Gene Therapy, Gene Editing and Immuno-Oncology Creating Thousands of New Job Opportunities

Animation of DNA in test tube

As gene therapy gains traction, it is expected to create a number of job opportunities. For example, the UK government projects gene and cell therapy in Britain alone will create 18,000 new jobs by 2030. The U.S. Bureau of Labor Statistics predicts a 7 percent increase in jobs for biomedical engineers and a 13 percent increase in medical scientists.

But those numbers, especially the UK numbers, are directly related to gene therapy. The ripple effects are likely to be far larger.

Sangamo Therapeutics, based in Richmond, Calif., is an example of a company focused on gene therapy and genome editing. In September, the company announced a successful Phase I/II clinical trial of SB-913, a zinc finger nuclease in vivo genome editing product being studied to treat MPS II, also called Hunter syndrome.

The BBC recently covered the trend, profiling a patient receiving the experimental treatment. Sandy Macrae, chief executive officer of Sangamo, told the BBC, “We are at the start of a new frontier of genomic medicine.”

BioSpace recently conducted a short survey on its website asking what trends people saw. One of those trends was gene therapy. Examples include BioMarin Pharmaceutical, which in August 2017 opened a new manufacturing facility in Novato, Calif. to manufacture BMN 270, a treatment for severe hemophilia A. Hank Fuchs, president of BioMarin’s worldwide research and development, dubbed it “the first and largest gene manufacturing facility in the world.”

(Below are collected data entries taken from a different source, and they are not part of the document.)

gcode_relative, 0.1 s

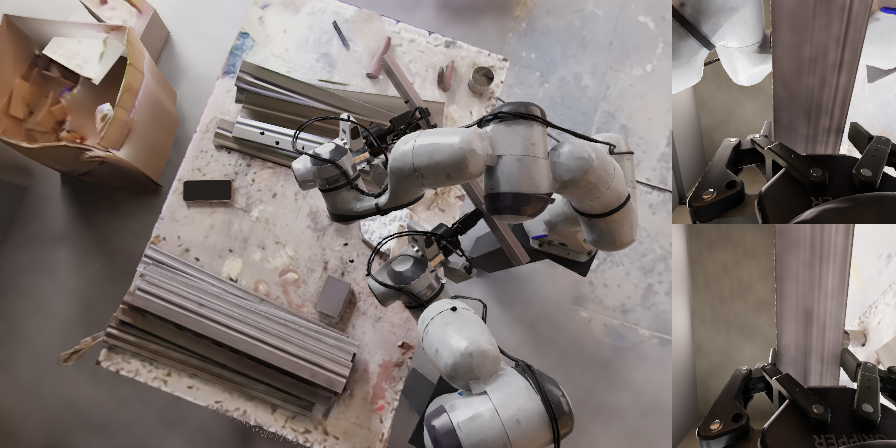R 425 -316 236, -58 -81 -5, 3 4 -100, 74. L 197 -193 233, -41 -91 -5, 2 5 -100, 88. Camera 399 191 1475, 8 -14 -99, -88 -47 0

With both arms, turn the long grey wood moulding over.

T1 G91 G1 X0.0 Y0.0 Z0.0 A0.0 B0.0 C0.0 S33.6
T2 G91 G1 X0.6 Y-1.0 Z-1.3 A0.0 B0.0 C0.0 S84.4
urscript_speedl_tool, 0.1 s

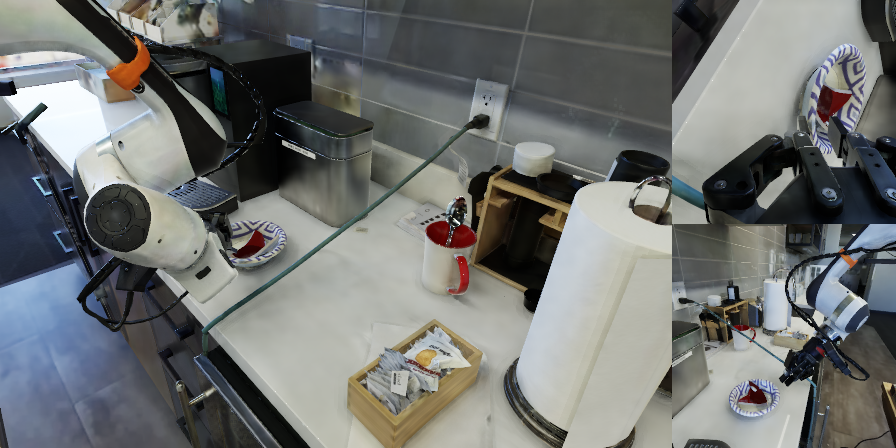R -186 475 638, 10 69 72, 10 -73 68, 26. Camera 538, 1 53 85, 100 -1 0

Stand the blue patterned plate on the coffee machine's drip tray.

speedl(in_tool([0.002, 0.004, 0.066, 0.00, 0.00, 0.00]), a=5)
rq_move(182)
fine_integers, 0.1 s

There are, as yet, not many direct gene therapies on the market. Spark Therapeutics Luxturna (voretigene neparvovec) has been approved for a rare, genetic form of blindness called retinal dystrophy. Spark and Pfizer are working on a trial of SPK-9001, a gene therapy for hemophilia B.

But it would be a mistake to just limit the definition of “gene therapy” to these types of products. The burgeoning field of immuno-oncology is basically gene therapy in that they typically involve genetically-engineered T-cells that create “living drugs” made from a patient’s own immune system. There are currently two chimeric antigen receptor T-cell (CAR-T) therapies approved in the U.S. They are Novartis Kymriah (tisagenlecleucel) and Gilead Sciences Yescarta (axicabtagene ciloleucel). Not only are patient cells sent to laboratories where the immune cells are isolated, engineered and re-infused into the patient, but something of a mini-industry has developed around it.

Because of the potential for significant side effects, primarily cytokine release syndrome and neurotoxicities, the FDA required both companies to set up Risk Evaluation and Mitigation Strategies (REMS) programs. This ensures that hospitals and associated clinics that dispense the therapies are specially certified and have on-site access to treatments for those adverse effects.

For example, the Bezos Family Immunotherapy Clinic at the Seattle Cancer Care Alliance is one of those approved sites. David Maloney, medical director of the Bezos Family Immunotherapy Clinic and director of cellular immunotherapy at Fred Hutchinson Cancer Research Center, told BioSpace, “We have extensive experience with CAR-T therapy starting with clinical trials about four to five years ago. The clinic itself, the Bezos Family Immunotherapy Clinic, has been open for about a year-and-a-half, but before that, we were functioning within a transplant group. What you’ll find is the majority of the centers that have the expertise to deliver CAR-T cells came out of bone marrow transplant programs, because that’s the closest to the level of intensity to CAR-T therapies.”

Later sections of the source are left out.